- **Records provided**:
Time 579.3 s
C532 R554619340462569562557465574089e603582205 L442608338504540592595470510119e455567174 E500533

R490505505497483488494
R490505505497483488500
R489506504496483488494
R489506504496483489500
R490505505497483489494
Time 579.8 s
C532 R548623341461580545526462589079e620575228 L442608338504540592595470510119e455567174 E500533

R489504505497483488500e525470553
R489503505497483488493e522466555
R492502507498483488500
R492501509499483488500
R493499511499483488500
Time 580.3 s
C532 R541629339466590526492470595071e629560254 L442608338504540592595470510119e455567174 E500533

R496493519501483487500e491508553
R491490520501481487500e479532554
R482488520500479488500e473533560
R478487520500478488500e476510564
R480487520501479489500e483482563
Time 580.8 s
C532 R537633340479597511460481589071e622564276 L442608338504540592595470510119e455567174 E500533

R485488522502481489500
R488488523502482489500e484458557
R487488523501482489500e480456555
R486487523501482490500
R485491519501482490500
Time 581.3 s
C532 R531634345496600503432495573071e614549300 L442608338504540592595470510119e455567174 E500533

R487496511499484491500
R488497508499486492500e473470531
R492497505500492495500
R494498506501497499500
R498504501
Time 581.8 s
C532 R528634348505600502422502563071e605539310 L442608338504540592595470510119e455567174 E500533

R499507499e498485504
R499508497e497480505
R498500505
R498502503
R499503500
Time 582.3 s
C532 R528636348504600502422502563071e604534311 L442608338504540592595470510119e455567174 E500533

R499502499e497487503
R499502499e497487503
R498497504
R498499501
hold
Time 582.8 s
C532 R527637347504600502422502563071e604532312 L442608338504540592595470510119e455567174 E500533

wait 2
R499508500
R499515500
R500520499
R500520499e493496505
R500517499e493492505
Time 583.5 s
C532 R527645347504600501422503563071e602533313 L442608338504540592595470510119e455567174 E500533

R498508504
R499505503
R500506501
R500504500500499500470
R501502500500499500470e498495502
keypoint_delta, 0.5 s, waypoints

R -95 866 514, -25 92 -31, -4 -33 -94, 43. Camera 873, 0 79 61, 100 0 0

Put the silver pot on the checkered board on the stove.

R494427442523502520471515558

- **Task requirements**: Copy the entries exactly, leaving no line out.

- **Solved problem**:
Time 579.3 s
C532 R554619340462569562557465574089e603582205 L442608338504540592595470510119e455567174 E500533

R490505505497483488494
R490505505497483488500
R489506504496483488494
R489506504496483489500
R490505505497483489494
Time 579.8 s
C532 R548623341461580545526462589079e620575228 L442608338504540592595470510119e455567174 E500533

R489504505497483488500e525470553
R489503505497483488493e522466555
R492502507498483488500
R492501509499483488500
R493499511499483488500
Time 580.3 s
C532 R541629339466590526492470595071e629560254 L442608338504540592595470510119e455567174 E500533

R496493519501483487500e491508553
R491490520501481487500e479532554
R482488520500479488500e473533560
R478487520500478488500e476510564
R480487520501479489500e483482563
Time 580.8 s
C532 R537633340479597511460481589071e622564276 L442608338504540592595470510119e455567174 E500533

R485488522502481489500
R488488523502482489500e484458557
R487488523501482489500e480456555
R486487523501482490500
R485491519501482490500
Time 581.3 s
C532 R531634345496600503432495573071e614549300 L442608338504540592595470510119e455567174 E500533

R487496511499484491500
R488497508499486492500e473470531
R492497505500492495500
R494498506501497499500
R498504501
Time 581.8 s
C532 R528634348505600502422502563071e605539310 L442608338504540592595470510119e455567174 E500533

R499507499e498485504
R499508497e497480505
R498500505
R498502503
R499503500
Time 582.3 s
C532 R528636348504600502422502563071e604534311 L442608338504540592595470510119e455567174 E500533

R499502499e497487503
R499502499e497487503
R498497504
R498499501
hold
Time 582.8 s
C532 R527637347504600502422502563071e604532312 L442608338504540592595470510119e455567174 E500533

wait 2
R499508500
R499515500
R500520499
R500520499e493496505
R500517499e493492505
Time 583.5 s
C532 R527645347504600501422503563071e602533313 L442608338504540592595470510119e455567174 E500533

R498508504
R499505503
R500506501
R500504500500499500470
R501502500500499500470e498495502
keypoint_delta, 0.5 s, waypoints

R -95 866 514, -25 92 -31, -4 -33 -94, 43. Camera 873, 0 79 61, 100 0 0

Put the silver pot on the checkered board on the stove.

R494427442523502520471515558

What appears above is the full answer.